За время школьных лет Дивиль не только привык, но даже полюбил драться – он воспринимал юношеские стычки, как возможность выплеснуть застоявшееся и спертое, как-то вспрыснуть, но в том рафинированном мире, в котором он оказался в ГИТИСе, а особенно после него – это стало неприемлемым и недопустимым: в цивилизованном обществе большого города люди старались пакостить друг другу исключительно законными способами, поэтому до драки дело доходило редко – обычно даже самые хамовитые смолкали, становились ниже под натиском острых глаз Михаила, если он начинал злиться, но невзирая на эту внутреннюю энергию, режиссер часто удивлялся тому, каким слабым и беспомощным иногда ощущал себя сам.
Вот и сейчас режиссер находился в этом странном состоянии парализованной мощи – он чувствовал в себе настоящий ураган, способный проламывать стены, но не понимал, зачем ему нужен этот дремлющий шквал уставшей энергии.

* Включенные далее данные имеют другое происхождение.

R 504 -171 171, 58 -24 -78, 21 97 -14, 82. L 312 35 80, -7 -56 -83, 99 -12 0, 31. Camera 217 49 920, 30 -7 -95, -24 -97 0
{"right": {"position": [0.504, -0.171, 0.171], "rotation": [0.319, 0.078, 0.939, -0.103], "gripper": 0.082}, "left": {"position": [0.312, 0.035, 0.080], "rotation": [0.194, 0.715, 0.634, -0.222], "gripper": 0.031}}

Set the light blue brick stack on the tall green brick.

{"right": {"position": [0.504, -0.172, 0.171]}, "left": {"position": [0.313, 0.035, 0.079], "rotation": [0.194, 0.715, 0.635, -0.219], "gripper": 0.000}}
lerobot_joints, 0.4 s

В молодости его внутреннее «Я» вело себя более сложно и неоднозначно – творческая нервность и эмоциональное сгущение стихийно вырывались на свободу – это специфическое «Я» нередко толкало Михаила на высказывания и поступки, противоречащие его принципам и убеждениям: в те годы, в порыве какого-то экстравертного безрассудства, он мог высмеять собственные святыни или обидеть дорогого ему человека, мог выставляться и бить себя в грудь, чтобы произвести впечатление и понравиться окружающим, притом, что по природе своей был достаточно скромным человеком и до отвращения не переносил подобное в других. С возрастом Михаил пообтесался, стал более сдержанным, но по факту не изменился – просто научился тщательнее контролировать внутренние потоки, да и творческой нервности в нем больше не было – как-то опало все, обмякло, стало прозрачным и водянистым.

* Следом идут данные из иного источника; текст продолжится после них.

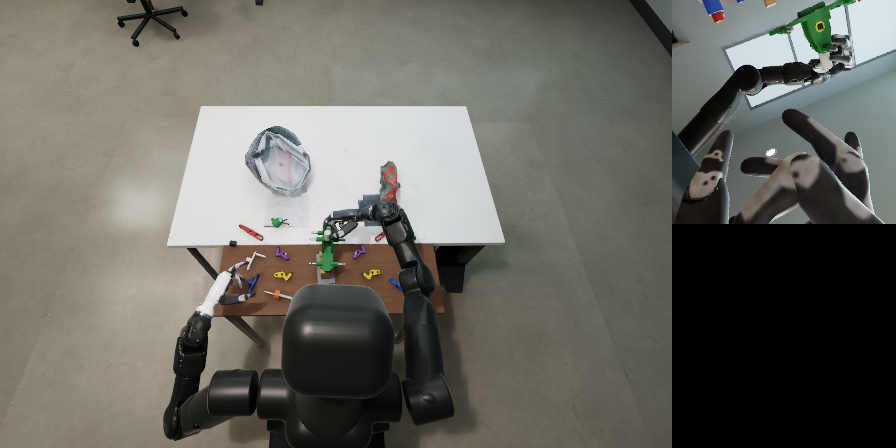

Взял стакан с текилой, повернулся к залу, пробежался глазами по столикам. Знакомых, к своему удовольствию, не увидел; сегодня было особенно тоскливо, и даже одна только мысль о дружелюбной болтовне казалась невыносимой. Здесь всегда собиралось много его друзей, действительно замечательных, интересных людей – каждый из них мог выслушать о наболевшем и искренне поддержать, мог развеселить, но режиссеру не хотелось делиться своей ношей, вываливать ее наружу – Михаил держал ее в себе, может быть, бессознательно и интуитивно, подавлял в себе, как отрыжку. Да и о чем, собственно, рассказывать друзьям? Дело вовсе не в разводе, не в сложных отношениях с дочерью и не в том, что он перестал гореть некогда любимой творческой работой – в нем просто что-то надломилось, во всем его отношении к жизни, а как это можно внятно объяснить даже самому близкому другу, если сам себя едва понимаешь? Дивиль наперед знал все, что ему могут посоветовать самые задушевные советчики, – тошнотворные избитости и банальщину.